Lately, I’ve been throwing the music (OMG, that was totally unintentional) on random when I don’t have a plan and I just go with it. It’s been pretty great, based on what seems to happen during these shuffle sessions. I am often quite surprised by what strikes me when I do this. It’s so random and never what I’d expect. It’s a new rediscovery each time. The song brings something fresh with it and I fall in love all over again.
The other day it was Cry Baby Cry that jumped out and grabbed my face. I was thrown back to 1987 and I was in my room with that lavender carpet, wearing out that Chains Changed EP because it was the greatest thing I had ever heard. I had NO IDEA what any of it meant but those sounds were like nothing I had ever heard before, I couldn’t get enough of them. No other music sounded like that. No other music felt so right. Now I can’t think about anything else.

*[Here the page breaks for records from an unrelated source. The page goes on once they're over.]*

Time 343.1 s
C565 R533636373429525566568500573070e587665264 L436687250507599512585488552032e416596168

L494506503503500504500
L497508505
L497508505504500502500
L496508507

Today I know the gist what it means and that’s not so great but I can still love it like it’s 1987 and not think of what it’s really saying and just love the sound. I feel guilty sometimes, for liking a song where Kristin sings about always getting sicker, because I really shouldn’t like that at all. But I can pretend I’m 17 again and naive and it’s just a song by this band I was lucky to discover and loved so much. And I can feel these sounds that are all over the place and so great and wonderful just the same as I did back then.

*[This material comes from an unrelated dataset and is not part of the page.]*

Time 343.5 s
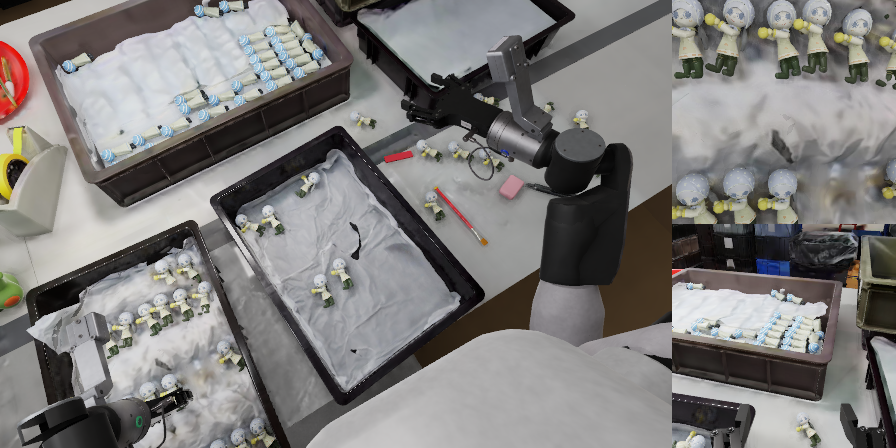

God, back then, there was no internet. I’d drive all over Long Island, going to every indie record store I could find, sometimes in really shitty places, pouring over vinyl in search of Throwing Muses records, buying every newspaper and zine I could find that mentioned Throwing Muses because I had no other way to find out more about this band that spoke to me like no other band ever did before. I remember finding Chains Changed in that little record store down by the lake. I remember buying it, and talking to the guy at the counter about the band. I asked him if he knew of more records by TM. Oddly I wasn’t shy, I just wanted more. I never did write to the fan club address though, because I WAS shy. I wouldn’t have known what to say.